Ruffled feathers smoothed - Salted duckies okay




The combination of Carlisle and Bitts Park playground in the sun and retrieval of dead game birds from salt barrels for a Seditious exhibition is an unusual family day trip, and I did realise yesterday that I am possibly the only person in the world currently blogging about doing this to game birds!

The process of retrieving the birds is typically archeological, involving scrapping layer after layer of salt from around the presumed site of the bird, using the intensity of coloration as a guide.
It is also a highly olfactory process, but not in as negative sense as one would presume, the boxes when opened have a distinctive smell more akin to a newly cleaned hospital than a butchers ( that is presuming the process has gone to plan, in contrast failed preservation has quite a different stench!).
Again, counter to assumptions it is the salt that harbours the smell, not the carcass, as through the process of osmosis the salt has drawn out all liquids and bacteria's(?) from the birds. Salt is incredibly affective at this, and throughout the process I have to be very careful to keep hydrated and even resort to hand cream- quite counter to my usual neglect.

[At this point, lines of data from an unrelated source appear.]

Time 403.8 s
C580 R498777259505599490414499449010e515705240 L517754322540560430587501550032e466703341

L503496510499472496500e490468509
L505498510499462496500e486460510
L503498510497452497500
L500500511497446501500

Once the bird is accurately sited, a slow process of excavation begins, being careful to remove
as much salt as possible that is unnecessarily weighing the bird down, but not going within 5mm of the bird itself. Its worth pointing out that at this point the bird is still fairly soft, and as such vulnerable, think about the texture of parma ham (a highly similar process), and as such could easily rip or come out of its desired pose. This point of the process is about the balance between keeping enough salt on to continue the process, maintain the attractive salt structures and formations, maintain the poise and structural integrity of the bird - while also removing enough to safely lift the bird and throughly check them over.

The Wigeon and the Teal (or was it a partridge?!) were particularly challenging as due to their size they shared a box. The other birds were alone lying in state, and largely centred, the main challenge being the temptation to just risk it and stick my hands down the side and lift them up. The size increments of them together seems appropriate and having checked the backs I am confident the hanging method will work, I must use a selection of nails that are fairly long though, to allow for the skin stretching around the backs buckling unevenly while drying.

Aesthetically they have maintained the poise hoped for, with the dehydration tightening the birds around the armatures so formally they almost appear elegant, I am reminded of the extreme curvature of a prize gray hounds constantly 'breathed in' stomach, the dark game meat will be starkly beautiful against the white gallery walls, with salt mediating between the two.





Saturday, 4 September 2010

Good Breeding - final countdown


Today, (perhaps tomorrow, feral children dependent) I am going to my studio to check on my barrel salted duckies, one of the three pieces exhibited in Sedition. Its a tense and crucial exhibitionready check up.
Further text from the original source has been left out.